How does an innocent looking interface element lead to such disastrous consequences like disclosure of credit card information, remotely controlling a machine, hijacking user identities and so on? Data becoming code via cleverly crafted payloads is one of the key security issues and is at the heart of many of the security attacks.
Above thoughts form the basis of my new tutorial which I am going to present at STeP-IN SUMMIT 2015. It discusses the subject from the ground up so that the attendees come to know about the core of this problem while appreciating the consequences via live demonstration done by me.
For the benefit of my readers, most of whom would not be there to be attend the tutorial, I am sharing the slide-deck at the end of this blog post. Also, I am writing down the key ideas below for reference. Most of them are questions, and debatable ones.
The Eye to Behold
- Look at the text below and identify everything that you see and interpret:
<strong> int i = 1;</strong>
- The usual answers that I get are at high-level abstract layers, the industry has become so used to. We forget to see simple things and hence fail to build knowledge that needs them as the base.
- Some basic questions to ask:
- Did you see the space?
- Two kinds of spaces?
- The = and ;
- Did you think about the constraint that int is a keyword?
- Which language is it?
- Size of memory?
- Little Endian? Big Endian?
- What comes on right vs left?…
- A key question is – “Do you have the eye to behold?” Seeing is not beholding. Beholding needs to be cultured and practiced.

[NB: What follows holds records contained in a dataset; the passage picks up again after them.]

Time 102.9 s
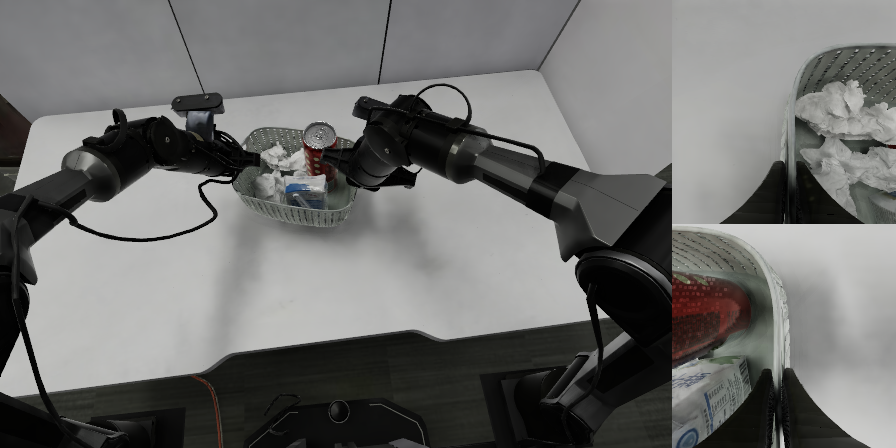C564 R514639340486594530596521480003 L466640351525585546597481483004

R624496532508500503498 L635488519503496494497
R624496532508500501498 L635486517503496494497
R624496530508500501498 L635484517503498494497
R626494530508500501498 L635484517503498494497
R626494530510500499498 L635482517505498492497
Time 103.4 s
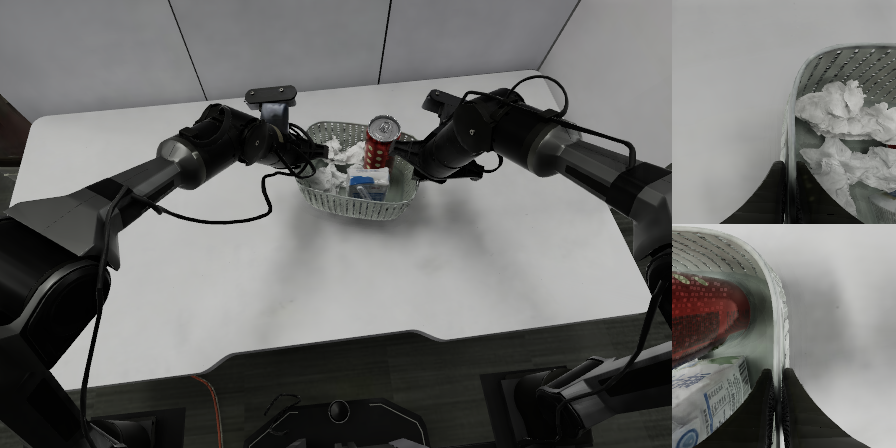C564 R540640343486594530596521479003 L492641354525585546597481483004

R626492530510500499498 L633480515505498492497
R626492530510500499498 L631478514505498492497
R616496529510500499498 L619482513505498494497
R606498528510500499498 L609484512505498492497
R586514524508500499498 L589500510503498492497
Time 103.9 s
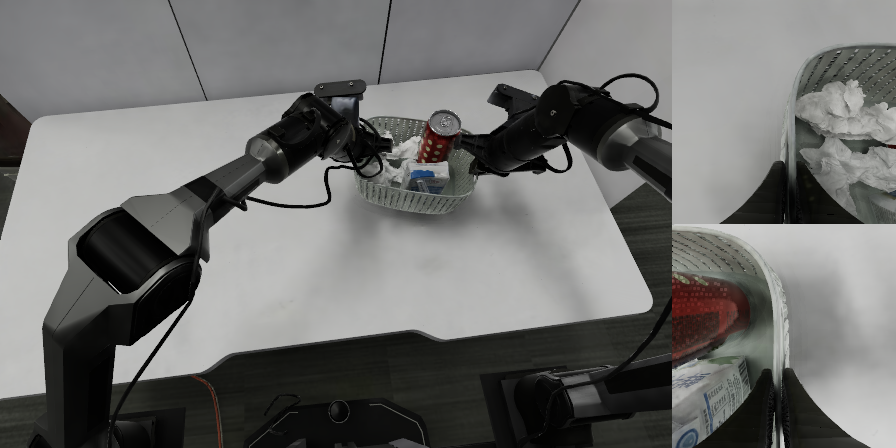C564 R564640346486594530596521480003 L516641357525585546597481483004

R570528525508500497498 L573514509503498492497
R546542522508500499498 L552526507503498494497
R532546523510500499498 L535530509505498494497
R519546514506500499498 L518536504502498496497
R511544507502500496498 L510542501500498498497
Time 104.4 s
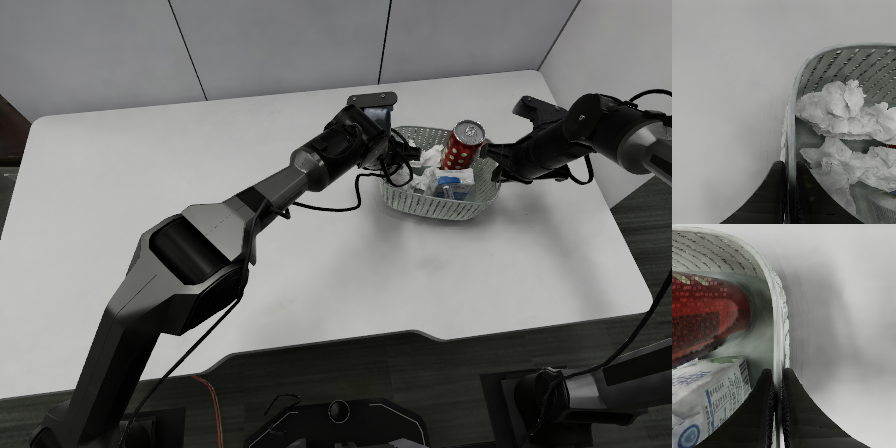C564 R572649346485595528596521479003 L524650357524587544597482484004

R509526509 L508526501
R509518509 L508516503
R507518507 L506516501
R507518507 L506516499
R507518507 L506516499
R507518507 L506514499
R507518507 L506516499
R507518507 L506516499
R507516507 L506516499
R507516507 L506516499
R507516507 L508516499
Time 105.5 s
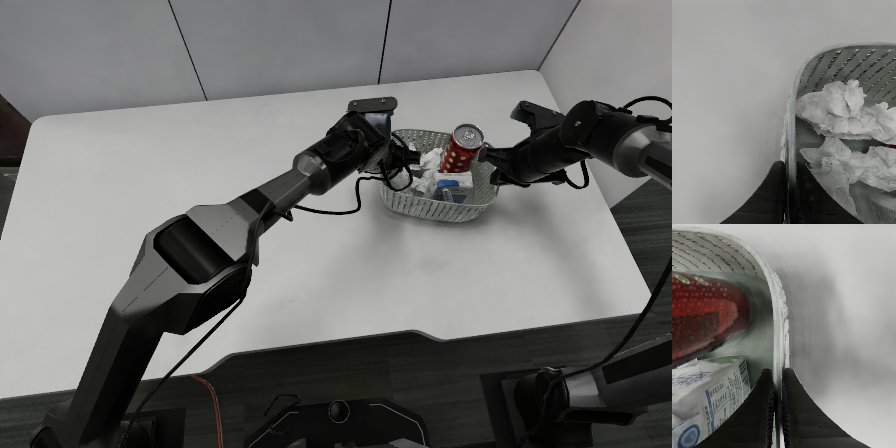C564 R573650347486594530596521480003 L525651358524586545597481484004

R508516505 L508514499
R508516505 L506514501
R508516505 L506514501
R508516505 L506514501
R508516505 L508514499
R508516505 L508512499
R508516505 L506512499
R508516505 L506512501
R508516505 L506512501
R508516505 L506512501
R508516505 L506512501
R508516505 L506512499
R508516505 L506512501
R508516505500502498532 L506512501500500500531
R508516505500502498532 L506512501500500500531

Compiled vs Interpreted Code
- Is Compiled Code interpreted?
- Can we see processor on a machine as a Virtual Machine just like JVM? Why does it matter that it runs OpCodes (machine Code) instead of bytecodes?
- What are the implications of this understanding?
- What does this understanding help us with?
- Is SQL an interpreted language?
- Can HTML be treated as one?
- What about a simple path string? Can we treat the code which makes sense out of a path string a VM?
- What about the system command modules in various languages?
Code – Data = ?
- Or Code = Data + ?
- Or Data + ? = Code
- Most of the times the ? is a simple ‘ or ” or ; or something similar
- The moment we understand any data is on its way to become code when it breaks the data cage, we start appreciating the injection and overflow attacks in a much generic way.
- A simple example: ‘Testing’ is a string, not because of something to do with the word Testing. Just put a quote after Test and see what happens:
- Now Test is still data but ing has broken the data cage. It would be run (post byte code conversion) by an interpreter as a part of its code and not data.
I would demonstrate these concepts via multiple different attacks which are usually studied separately and as if they are fundamentally different from each other. The core problem of them all is – Data can become code.